Kai: Ein passender Titel? Spontan würde ich sagen: "Chronische Depression oder manisch-depressiv?!?" Warnhinweise: take at your own risk / die wollen nur spielen / denn sie wissen nicht, was sie tun. Für Anekdoten sind die anderen beiden Spezies zuständig!
Marc: Eine der vielen Anekdoten wäre sicherlich, dass die deutsche Death-Metal-Ikone Marc Grewe (ex-Morgoth) bereits in den Neunzigern eine filigrane Zeichnung von Kai an den Drums gemalt hat mit dem Namen "Kai Sattelkakis", eine Anspielung auf Kais Nachnamen. Vielleicht kann dieses wahre Kunstwerk hier ja auch abgedruckt werden.

Wir haben uns in Wermelskirchen ja locker zum 40. Geburtstag von DEPRESSION verabredet, und nicht nur ich traue Euch das entgegen meiner törichten Skepsis in den frühen Neunzigern zu. Was wollt Ihr bis dahin noch in Angriff nehmen und wer sollte Euch mal einladen, um als nicht ganz alltägliche Band in einem Film zu spielen?

Kai: Ich glaube, mittlerweile sind wir selbst die größten Skeptiker, ob wir es bis zur 40 schaffen. Ich möchte keinesfalls aufhören, wenn ich nicht muss, aber uns ist, denke ich, allen bewusst, dass DEPRESSION schon endlich sein wird, und wir eher auf das Rentenalter zugehen, also nochmal die Weltbühnen zu stürmen.
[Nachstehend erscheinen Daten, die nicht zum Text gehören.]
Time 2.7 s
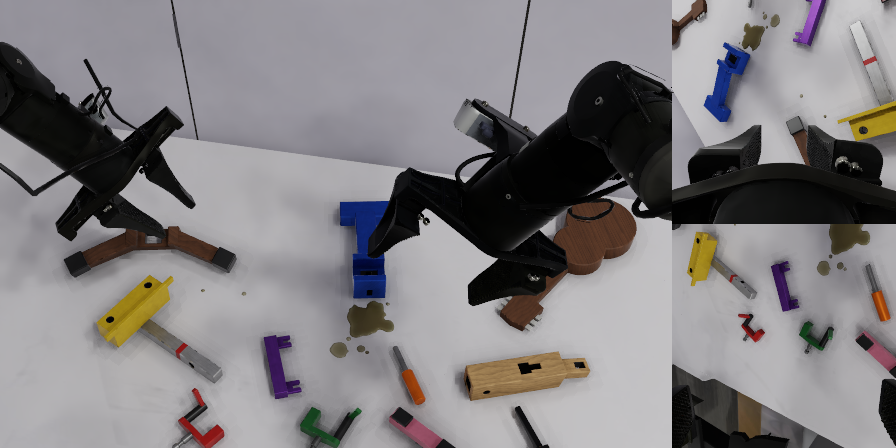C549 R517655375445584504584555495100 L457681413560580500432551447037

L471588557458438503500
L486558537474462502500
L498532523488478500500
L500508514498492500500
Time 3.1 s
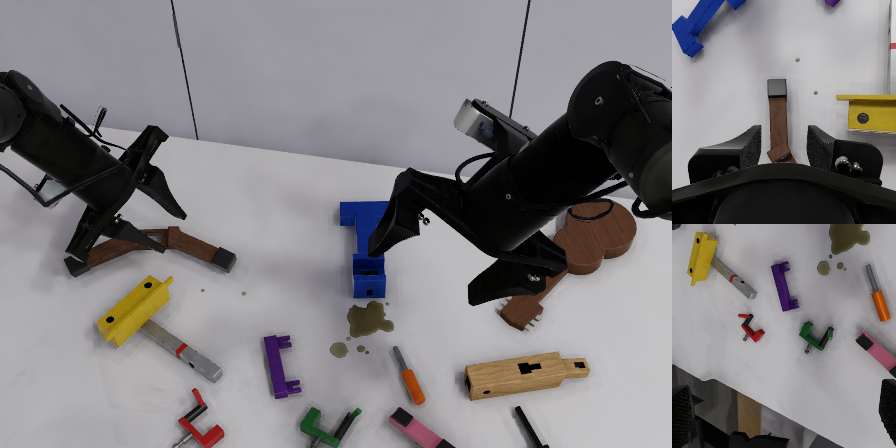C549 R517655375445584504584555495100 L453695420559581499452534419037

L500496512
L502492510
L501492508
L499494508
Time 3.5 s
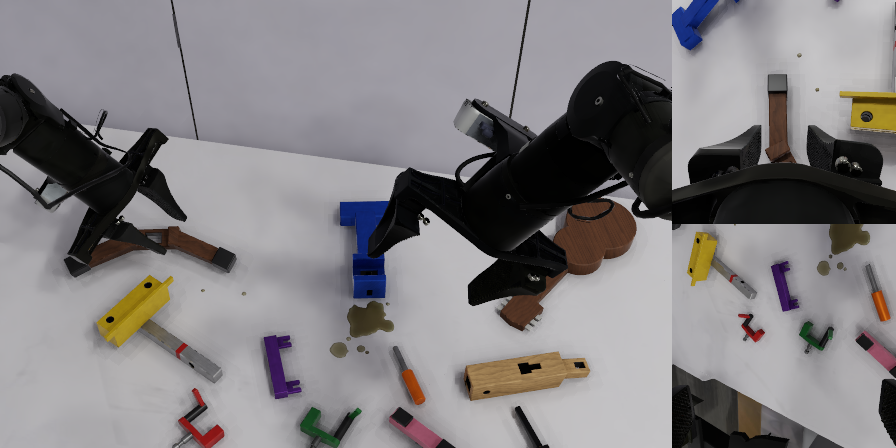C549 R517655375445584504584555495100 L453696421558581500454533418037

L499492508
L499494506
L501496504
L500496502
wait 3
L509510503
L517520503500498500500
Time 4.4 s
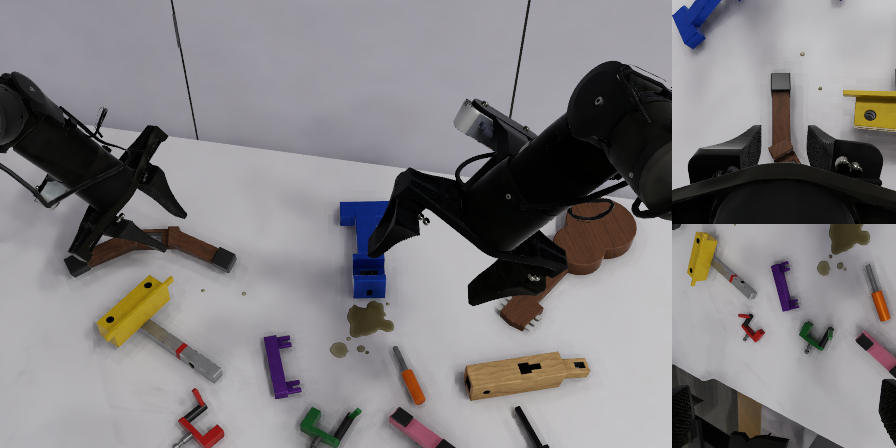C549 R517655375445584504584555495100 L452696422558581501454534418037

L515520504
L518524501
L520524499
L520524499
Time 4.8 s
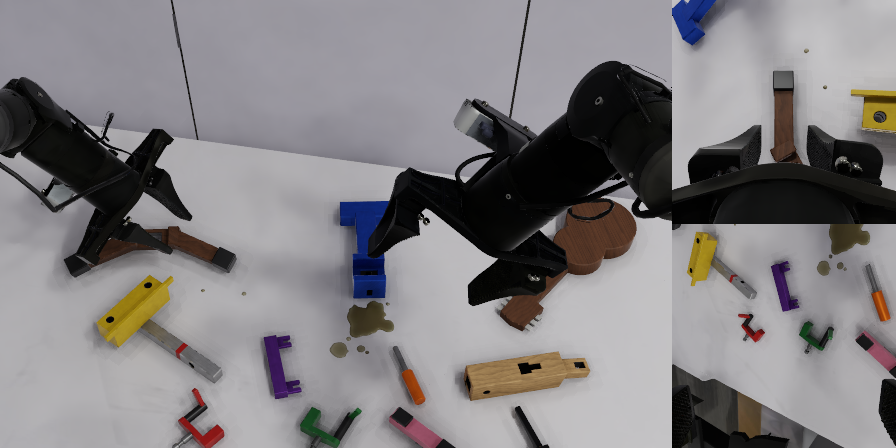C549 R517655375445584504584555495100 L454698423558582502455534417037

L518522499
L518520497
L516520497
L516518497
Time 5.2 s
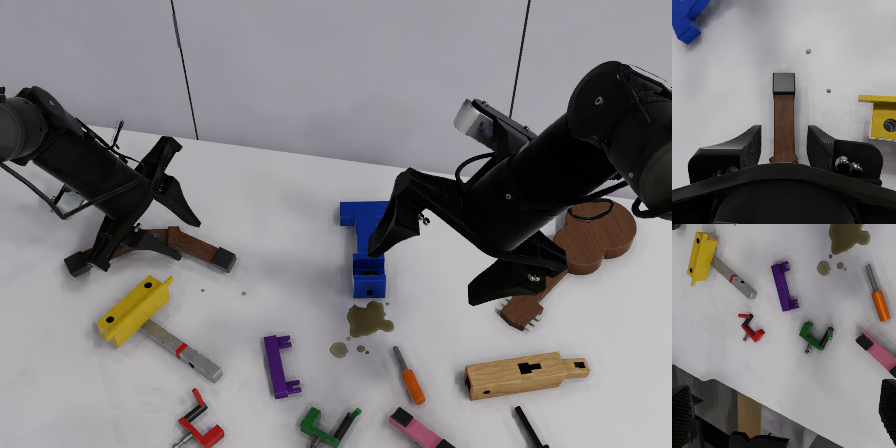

Wir werden sehen… Deine Skepsis in den frühen Neunzigern war nicht töricht, sondern viel realistischer als das, was dann eingetreten ist, haha! Große Pläne haben wir, denke ich, nicht – mal sehen, was so kommt. Also kein Ziel, das unbedingt erreicht werden muss. In einem Film? Für mich ganz klar: Tarantino.
Marc: Man kann es natürlich nie wissen, was so kommt. Die 40 ist ein ehrgeiziges Ziel, dann 2030 den krönenden Abschluss auf dem Party.San Festival feiern, hahaha! Film: Wir in Ace Ventura 4, damit Jim Carrey mal durch unseren tobenden Deathgrind-Mob rennen muss.

Die Zeiten ändern sich - Danke für Deine / Eure Zeit!

Kai: Ja, die Zeiten ändern sich… Danke an dich für deinen Support und an die Leser, die bis hier ausgehalten haben!
Marc: Thor, danke für die wirklich interessanten Fragen und die allerbesten Glückwünsche zu deinem Jubiläum mit dem Mørkeskye, das es ja nun auch bereits unglaubliche 30 Jahre gibt, dann bist du ja nur fünf Jahre hinter uns. Nicht, dass du uns noch überholst!